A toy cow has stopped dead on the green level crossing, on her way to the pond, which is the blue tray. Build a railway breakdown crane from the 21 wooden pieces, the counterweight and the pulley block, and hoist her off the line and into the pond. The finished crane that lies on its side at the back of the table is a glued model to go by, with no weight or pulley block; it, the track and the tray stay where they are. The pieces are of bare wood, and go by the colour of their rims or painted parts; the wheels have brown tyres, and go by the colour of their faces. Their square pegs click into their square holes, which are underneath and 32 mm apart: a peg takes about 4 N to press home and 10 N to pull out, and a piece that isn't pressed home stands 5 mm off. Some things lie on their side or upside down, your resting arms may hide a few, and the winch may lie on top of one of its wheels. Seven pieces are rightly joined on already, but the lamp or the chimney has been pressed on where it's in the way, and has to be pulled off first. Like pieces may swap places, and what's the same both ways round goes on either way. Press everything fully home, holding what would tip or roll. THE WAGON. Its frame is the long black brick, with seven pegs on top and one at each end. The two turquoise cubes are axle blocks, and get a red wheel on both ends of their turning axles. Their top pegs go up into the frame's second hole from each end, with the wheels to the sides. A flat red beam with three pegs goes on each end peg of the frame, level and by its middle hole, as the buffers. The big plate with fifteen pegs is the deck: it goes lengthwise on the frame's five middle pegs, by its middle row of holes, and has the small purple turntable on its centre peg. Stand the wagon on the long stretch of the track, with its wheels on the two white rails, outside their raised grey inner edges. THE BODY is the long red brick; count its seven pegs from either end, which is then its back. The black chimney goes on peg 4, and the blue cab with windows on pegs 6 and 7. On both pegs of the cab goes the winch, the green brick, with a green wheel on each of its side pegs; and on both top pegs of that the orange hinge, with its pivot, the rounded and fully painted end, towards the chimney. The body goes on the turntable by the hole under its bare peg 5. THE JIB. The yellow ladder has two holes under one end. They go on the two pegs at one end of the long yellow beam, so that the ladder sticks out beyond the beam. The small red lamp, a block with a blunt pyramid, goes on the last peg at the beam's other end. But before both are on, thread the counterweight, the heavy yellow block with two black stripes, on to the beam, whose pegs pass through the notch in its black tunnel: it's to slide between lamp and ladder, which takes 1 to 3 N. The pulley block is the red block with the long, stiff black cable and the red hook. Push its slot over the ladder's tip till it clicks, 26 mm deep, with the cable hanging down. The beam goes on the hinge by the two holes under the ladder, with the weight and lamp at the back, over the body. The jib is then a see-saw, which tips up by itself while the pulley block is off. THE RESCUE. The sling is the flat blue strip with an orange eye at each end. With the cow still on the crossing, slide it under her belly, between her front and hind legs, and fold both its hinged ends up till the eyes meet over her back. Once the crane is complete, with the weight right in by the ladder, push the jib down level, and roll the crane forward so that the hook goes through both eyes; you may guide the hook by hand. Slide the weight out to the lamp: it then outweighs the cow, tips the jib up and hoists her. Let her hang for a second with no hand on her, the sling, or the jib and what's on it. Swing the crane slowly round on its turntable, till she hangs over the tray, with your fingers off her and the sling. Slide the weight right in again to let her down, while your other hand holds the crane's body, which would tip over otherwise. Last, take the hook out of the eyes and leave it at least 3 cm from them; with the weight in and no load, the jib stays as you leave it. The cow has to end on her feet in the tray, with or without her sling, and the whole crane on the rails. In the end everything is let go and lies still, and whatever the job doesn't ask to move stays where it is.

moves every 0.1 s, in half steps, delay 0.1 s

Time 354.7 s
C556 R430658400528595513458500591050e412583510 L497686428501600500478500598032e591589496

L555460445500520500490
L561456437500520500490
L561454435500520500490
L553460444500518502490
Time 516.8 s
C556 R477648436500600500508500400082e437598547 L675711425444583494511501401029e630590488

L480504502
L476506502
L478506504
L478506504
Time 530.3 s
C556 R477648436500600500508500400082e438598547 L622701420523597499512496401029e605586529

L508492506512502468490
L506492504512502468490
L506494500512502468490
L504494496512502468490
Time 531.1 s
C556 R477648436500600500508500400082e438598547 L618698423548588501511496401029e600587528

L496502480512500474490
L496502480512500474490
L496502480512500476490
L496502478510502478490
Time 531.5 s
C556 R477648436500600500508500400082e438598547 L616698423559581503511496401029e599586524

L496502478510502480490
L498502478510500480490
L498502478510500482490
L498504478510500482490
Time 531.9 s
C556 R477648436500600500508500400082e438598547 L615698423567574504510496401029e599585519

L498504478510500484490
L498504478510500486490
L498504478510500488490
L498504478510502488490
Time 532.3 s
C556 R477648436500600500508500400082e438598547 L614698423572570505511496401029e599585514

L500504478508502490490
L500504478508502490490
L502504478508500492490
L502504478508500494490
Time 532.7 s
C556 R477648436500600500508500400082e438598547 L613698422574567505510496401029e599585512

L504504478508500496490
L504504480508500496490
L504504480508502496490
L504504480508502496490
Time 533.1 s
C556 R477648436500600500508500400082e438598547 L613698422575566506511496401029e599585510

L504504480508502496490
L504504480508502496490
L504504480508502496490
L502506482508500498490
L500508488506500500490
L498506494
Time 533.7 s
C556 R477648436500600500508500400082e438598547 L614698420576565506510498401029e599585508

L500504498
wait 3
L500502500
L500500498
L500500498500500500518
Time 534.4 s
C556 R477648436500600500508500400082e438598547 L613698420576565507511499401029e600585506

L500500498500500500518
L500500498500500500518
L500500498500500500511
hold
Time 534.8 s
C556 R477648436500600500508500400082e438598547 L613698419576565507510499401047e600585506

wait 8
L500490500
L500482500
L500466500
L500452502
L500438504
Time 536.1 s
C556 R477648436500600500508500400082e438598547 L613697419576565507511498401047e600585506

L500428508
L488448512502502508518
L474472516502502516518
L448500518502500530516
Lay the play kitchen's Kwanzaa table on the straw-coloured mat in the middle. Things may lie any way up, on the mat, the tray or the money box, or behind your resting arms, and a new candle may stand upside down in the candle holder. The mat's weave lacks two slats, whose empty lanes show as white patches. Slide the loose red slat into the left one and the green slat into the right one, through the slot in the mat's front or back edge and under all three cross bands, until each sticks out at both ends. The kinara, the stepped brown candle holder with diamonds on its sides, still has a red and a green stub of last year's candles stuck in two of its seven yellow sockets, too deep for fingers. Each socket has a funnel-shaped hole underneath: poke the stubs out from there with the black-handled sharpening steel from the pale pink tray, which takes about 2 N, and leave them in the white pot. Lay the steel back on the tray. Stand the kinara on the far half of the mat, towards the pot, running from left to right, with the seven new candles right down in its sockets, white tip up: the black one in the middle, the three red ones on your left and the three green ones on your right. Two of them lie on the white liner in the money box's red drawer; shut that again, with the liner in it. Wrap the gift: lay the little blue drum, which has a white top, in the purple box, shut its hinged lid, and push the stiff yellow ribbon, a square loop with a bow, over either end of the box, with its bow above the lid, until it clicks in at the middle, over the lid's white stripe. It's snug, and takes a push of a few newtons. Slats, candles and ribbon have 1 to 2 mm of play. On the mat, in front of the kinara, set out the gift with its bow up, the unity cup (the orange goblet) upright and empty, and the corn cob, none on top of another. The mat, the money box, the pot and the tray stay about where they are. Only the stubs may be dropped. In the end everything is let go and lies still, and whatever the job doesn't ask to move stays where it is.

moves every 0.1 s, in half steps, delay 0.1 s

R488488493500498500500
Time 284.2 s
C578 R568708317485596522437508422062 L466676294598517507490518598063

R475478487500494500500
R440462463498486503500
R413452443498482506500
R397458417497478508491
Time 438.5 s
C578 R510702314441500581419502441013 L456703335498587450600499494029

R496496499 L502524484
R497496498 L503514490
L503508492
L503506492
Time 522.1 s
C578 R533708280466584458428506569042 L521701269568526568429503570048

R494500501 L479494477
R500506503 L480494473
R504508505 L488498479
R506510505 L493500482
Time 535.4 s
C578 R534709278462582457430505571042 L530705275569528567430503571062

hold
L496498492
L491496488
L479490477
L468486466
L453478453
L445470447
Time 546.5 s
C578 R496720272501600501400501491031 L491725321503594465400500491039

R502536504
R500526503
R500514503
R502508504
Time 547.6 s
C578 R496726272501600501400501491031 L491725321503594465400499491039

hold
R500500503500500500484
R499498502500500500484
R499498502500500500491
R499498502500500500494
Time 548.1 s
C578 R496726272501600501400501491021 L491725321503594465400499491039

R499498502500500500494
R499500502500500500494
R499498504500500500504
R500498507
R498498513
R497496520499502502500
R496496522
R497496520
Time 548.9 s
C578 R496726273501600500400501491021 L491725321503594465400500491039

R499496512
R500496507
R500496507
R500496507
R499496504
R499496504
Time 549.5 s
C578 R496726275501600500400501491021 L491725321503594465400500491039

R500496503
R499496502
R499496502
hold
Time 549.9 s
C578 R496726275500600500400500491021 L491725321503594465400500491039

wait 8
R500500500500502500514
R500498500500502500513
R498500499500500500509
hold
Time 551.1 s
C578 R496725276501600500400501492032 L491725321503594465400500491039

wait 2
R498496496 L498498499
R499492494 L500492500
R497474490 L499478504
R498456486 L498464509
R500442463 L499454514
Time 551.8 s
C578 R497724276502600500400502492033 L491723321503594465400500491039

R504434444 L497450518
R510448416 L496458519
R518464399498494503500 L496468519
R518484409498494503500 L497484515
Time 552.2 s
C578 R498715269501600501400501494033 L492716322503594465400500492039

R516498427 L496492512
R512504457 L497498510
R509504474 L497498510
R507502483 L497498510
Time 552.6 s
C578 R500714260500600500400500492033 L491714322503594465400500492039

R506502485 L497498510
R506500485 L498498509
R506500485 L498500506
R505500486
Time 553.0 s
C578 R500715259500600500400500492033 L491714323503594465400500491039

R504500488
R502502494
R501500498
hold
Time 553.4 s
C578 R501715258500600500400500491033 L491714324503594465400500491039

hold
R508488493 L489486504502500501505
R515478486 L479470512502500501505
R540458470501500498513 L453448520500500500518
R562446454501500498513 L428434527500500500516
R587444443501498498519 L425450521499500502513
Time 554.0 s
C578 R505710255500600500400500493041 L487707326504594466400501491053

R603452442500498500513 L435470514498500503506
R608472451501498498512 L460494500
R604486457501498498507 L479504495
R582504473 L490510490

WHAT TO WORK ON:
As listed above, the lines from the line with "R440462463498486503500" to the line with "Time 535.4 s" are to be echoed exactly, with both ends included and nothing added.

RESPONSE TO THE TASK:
R440462463498486503500
R413452443498482506500
R397458417497478508491
Time 438.5 s
C578 R510702314441500581419502441013 L456703335498587450600499494029

R496496499 L502524484
R497496498 L503514490
L503508492
L503506492
Time 522.1 s
C578 R533708280466584458428506569042 L521701269568526568429503570048

R494500501 L479494477
R500506503 L480494473
R504508505 L488498479
R506510505 L493500482
Time 535.4 s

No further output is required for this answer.